Enable it with one command:
openclaw plugins enable diagnostics-otel
Configure your OTLP endpoint in the OpenClaw config, restart, and your instance starts exporting traces, metrics, and structured logs in standard OTel format. Token counts, cost attribution, execution duration, queue depth, session states. All of it.
From there, point a Prometheus scrape job at the OTel Collector's metrics endpoint and connect Grafana. The SigNoz OpenClaw monitoring guide walks through the full setup path if you want step-by-step instructions.
For an even simpler start, the community-built openclaw-metrics package adds a /metrics Prometheus endpoint directly to the gateway. It ships with a pre-built Grafana dashboard JSON covering around 30 metrics across seven categories.
Grafana Alerting: What to Actually Alert On
Dashboards are great for exploration. But the real value of this stack is grafana alerting that wakes you up before costs spiral.
Set up these alerts:
Token budget threshold. Alert when daily token spend exceeds 120% of your 7-day average. Catches prompt regressions and loop storms early.

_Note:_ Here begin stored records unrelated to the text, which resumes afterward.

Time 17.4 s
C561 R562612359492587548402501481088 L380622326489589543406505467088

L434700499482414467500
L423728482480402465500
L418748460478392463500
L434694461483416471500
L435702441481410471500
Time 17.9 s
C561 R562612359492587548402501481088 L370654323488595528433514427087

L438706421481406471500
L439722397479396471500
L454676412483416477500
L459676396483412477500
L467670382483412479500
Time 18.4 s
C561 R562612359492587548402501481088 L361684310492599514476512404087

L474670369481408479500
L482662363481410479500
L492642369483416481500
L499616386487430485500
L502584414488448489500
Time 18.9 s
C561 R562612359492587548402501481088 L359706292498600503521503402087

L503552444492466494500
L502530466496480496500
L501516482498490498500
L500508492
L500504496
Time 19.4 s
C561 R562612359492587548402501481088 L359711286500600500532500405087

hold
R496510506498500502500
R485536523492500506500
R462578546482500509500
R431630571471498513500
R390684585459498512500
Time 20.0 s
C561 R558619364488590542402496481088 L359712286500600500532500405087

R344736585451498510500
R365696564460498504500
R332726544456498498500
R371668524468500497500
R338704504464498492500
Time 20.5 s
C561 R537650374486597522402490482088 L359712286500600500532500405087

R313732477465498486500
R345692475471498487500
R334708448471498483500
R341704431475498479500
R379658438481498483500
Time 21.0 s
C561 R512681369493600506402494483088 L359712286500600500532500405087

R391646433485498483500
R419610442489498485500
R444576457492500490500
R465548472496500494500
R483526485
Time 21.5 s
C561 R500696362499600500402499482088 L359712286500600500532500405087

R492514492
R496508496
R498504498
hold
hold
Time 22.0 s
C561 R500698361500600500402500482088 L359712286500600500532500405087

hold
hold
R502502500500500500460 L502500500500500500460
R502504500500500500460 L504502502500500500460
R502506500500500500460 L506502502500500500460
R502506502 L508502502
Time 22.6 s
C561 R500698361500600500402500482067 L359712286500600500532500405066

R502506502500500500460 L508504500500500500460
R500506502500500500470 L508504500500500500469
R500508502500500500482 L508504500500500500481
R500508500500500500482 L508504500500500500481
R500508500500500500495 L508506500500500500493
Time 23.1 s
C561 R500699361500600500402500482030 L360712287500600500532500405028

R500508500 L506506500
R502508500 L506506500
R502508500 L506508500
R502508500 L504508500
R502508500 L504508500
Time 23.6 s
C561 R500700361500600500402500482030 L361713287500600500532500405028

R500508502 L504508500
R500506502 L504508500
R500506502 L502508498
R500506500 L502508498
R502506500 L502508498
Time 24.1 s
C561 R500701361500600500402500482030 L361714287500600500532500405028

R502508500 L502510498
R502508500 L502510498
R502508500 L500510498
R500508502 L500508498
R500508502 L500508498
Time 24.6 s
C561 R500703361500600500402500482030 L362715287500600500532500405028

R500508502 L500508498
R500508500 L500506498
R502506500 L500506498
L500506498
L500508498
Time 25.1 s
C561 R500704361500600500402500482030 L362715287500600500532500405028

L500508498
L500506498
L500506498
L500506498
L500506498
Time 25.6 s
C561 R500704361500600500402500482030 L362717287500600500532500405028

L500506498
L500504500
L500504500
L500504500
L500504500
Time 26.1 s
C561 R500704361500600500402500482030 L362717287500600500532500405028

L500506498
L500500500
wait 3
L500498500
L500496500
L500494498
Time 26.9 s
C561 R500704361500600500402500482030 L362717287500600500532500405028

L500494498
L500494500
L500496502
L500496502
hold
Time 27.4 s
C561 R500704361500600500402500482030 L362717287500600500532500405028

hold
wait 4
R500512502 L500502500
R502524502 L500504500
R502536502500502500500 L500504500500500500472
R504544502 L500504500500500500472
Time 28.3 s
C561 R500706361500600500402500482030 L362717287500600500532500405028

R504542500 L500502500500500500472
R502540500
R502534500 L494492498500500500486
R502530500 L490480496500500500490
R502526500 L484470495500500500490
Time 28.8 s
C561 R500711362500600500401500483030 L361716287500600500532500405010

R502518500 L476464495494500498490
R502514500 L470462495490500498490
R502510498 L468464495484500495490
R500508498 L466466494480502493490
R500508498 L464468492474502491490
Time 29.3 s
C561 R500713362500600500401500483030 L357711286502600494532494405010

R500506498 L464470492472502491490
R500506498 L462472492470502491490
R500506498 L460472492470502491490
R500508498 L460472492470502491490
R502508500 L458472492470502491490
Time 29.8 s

Context window warning. Alert when any session hits 80% of the model's context limit. Beyond that point, the model starts losing early instructions and quality degrades fast. Context compression can reduce token usage by 90%, but only if you know it's needed.
Tool failure rate spike. Alert when any tool's error rate crosses 15% over a 5-minute window. A broken tool is the most common trigger for retry loops.
Want to learn what else you can do to protect your instance? Check our security hardening guide and our breakdown of how to cut token costs by 77%.
Common Pitfalls
A few things that trip people up.
Logging full prompts. Don't. Prompts contain user data. Log token counts and metadata, not content. Redact if you must trace full conversations.
Static latency thresholds. LLM response times vary by model, load, and prompt length. Use percentile-based thresholds (P95, P99) relative to your own baselines, not fixed numbers.
Missing model version labels. When you upgrade from GPT-4o to a newer release, your metrics need to reflect that. Label every metric with the model name and version so you can spot regressions.
Ignoring silent retries. Some agent frameworks retry failed LLM calls automatically without logging them. If your framework does this, instrument the retry path separately.